4 Aralık 2007 Salı

Language vs. Speech

Although in colloquial parlance we rarely distinguish between language and speech, in actual fact the two are different. Speech is a physiological phenomenon. It involves the use of the organs of the vocal apparatus—the tongue, the teeth, the epiglottis, etc.—to deliver language, which is a mental code. Language is commonly delivered
as... speech; but it can also be expressed through other media, such as the alphabetic and the gestural ones. One can have language without speech, as do individuals with impaired vocal organs, because it exists as a mental code. But one cannot, clearly, have speech without language.

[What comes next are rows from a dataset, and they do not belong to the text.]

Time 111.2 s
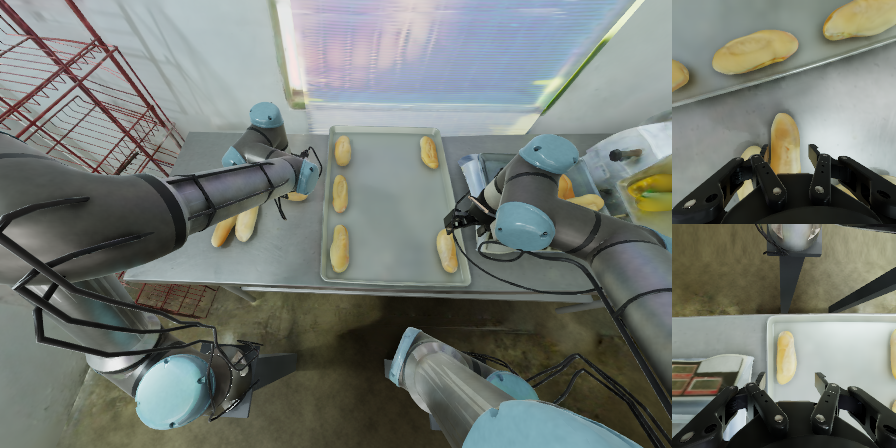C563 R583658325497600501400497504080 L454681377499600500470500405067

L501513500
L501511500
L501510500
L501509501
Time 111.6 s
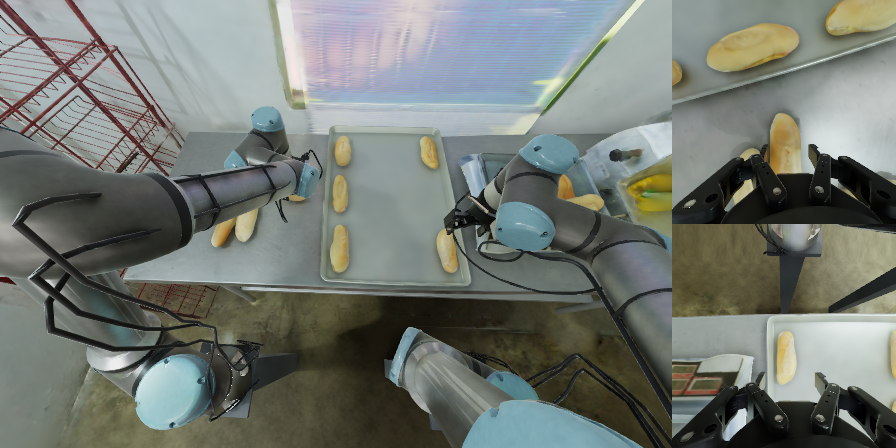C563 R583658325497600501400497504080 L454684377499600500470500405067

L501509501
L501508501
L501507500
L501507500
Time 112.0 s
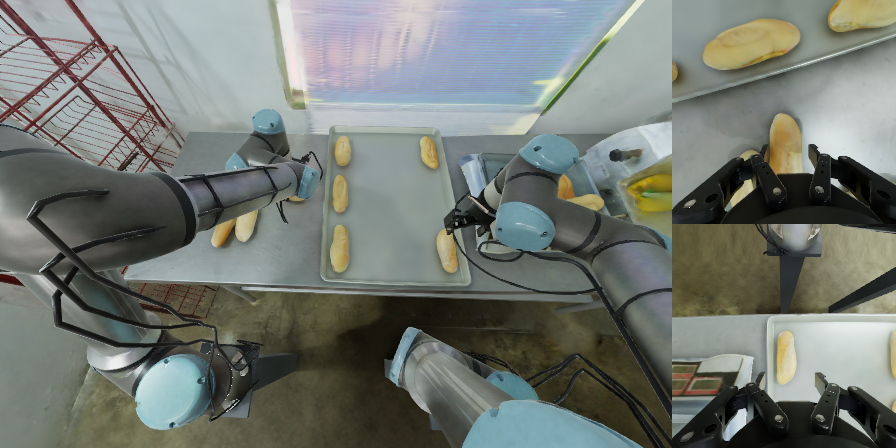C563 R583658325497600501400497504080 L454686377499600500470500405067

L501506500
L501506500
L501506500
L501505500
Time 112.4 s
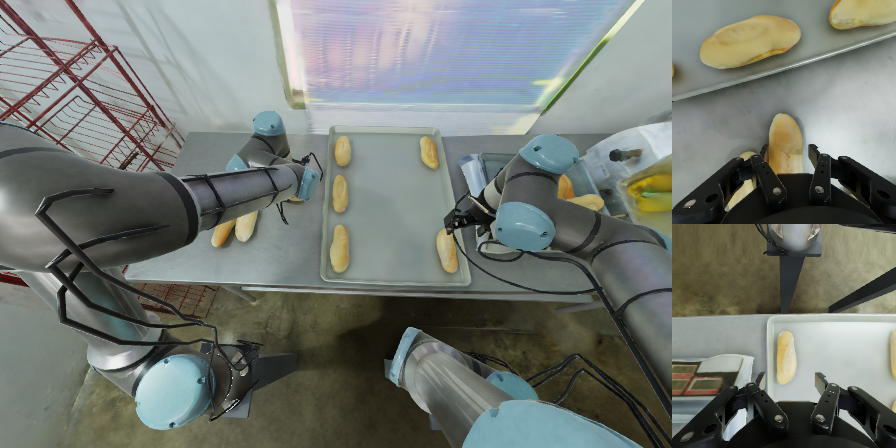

There is a strong possibility that language developed before speech in the human species. The evidence, however, is indirect. At birth, the larynx in human infants is high in the neck, as it is in other primates. Infants breathe, swallow, and vocalize in ways that are physiologically similar to gorillas and chimps. But, some time around the first three to six months of life, the infant's larynx starts to descend gradually into the neck, dramatically altering the ways in which the child will carry out laryngeal physiological functions from then on. Nobody knows why this descent occurs. It is an anatomical phenomenon that is unique to humans.

This new low position means that the respiratory and digestive tracts now cross above the larynx. This entails a few risks: food can easily lodge in the entrance of the larynx, and humans cannot drink and breathe simultaneously without choking. But in compensation, it produces a pharyngeal chamber above the vocal folds that can modify sound.
The lowered larynx makes it possible for human beings to articulate sounds with the vocal apparatus. The specific sounds that are used in a language to make up vocal signifiers are called phonemes. The phoneme is a minimal unit of sound that allows people who speak a language to differentiate its words. For example, what keeps words such as sip and zip distinct is the first sound. The phonemic difference between s and z can be discerned in the vibration of the vocal cords in the larynx. Putting an index and middle finger over the larynx and articulating these two sounds will immediately make the difference between s and z quite evident—the cords vibrate during the pronunciation of z, but not of s. The two sounds are otherwise articulated in the same way. Phonemic distinctions are perceived by the hearing center of the brain and produced through its motor pathways via a complex system of coordination between brain and vocal organs.

There are twelve cranial nerves. Seven of these link the brain with the vocal organs. Some perform a motor function, controlling the movement of muscles, while others perform a sensory function, sending signals to the brain. The larynx controls the flow of air to and from the lungs, so as to prevent food, foreign objects, or other substances from entering the trachea on their way to the stomach. The ability to control the vocal folds makes it possible to build up pressure within the lungs and to emit air not only for expiration purposes, but also for the production of sound. These physiological conditions were prerequisites for the development of vocal speech in the species too. Interestingly, research on the casts of human skulls has established that the lowering of the larynx did not take place earlier than 100,000 years ago. This is fairly persuasive evidence that there may have been language without speech in pre-Homo Sapiens species. The most probable mode of delivery of language was gesture. When speech became physiologically possible, it is likely that it was used in tandem with the previous gestural signs, not replacing them completely. This is the most likely reason why we still use gesture as a default mode of communication (when vocal speech is impossible), and why we gesticulate when we speak.